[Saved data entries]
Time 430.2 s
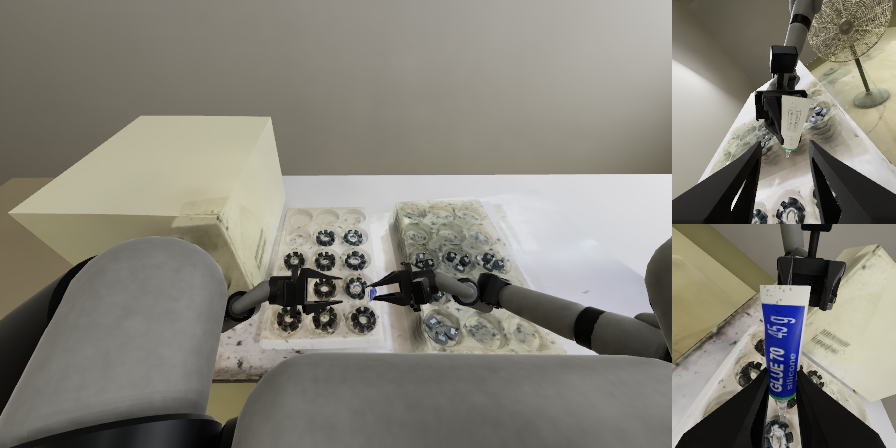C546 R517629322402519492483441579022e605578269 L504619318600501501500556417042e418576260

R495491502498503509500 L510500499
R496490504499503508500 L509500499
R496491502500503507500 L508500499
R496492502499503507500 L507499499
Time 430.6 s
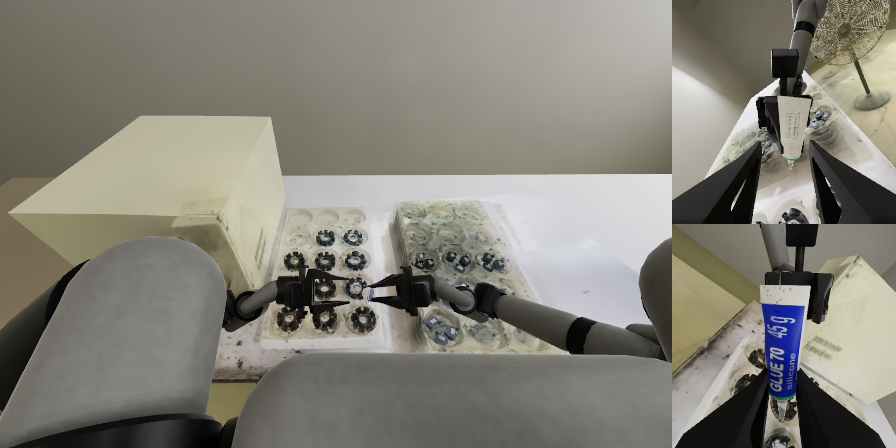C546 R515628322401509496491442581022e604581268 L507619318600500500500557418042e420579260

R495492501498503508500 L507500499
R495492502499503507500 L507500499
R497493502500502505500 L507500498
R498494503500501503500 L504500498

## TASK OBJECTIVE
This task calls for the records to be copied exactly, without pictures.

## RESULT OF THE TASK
Time 430.2 s
C546 R517629322402519492483441579022e605578269 L504619318600501501500556417042e418576260

R495491502498503509500 L510500499
R496490504499503508500 L509500499
R496491502500503507500 L508500499
R496492502499503507500 L507499499
Time 430.6 s
C546 R515628322401509496491442581022e604581268 L507619318600500500500557418042e420579260

R495492501498503508500 L507500499
R495492502499503507500 L507500499
R497493502500502505500 L507500498
R498494503500501503500 L504500498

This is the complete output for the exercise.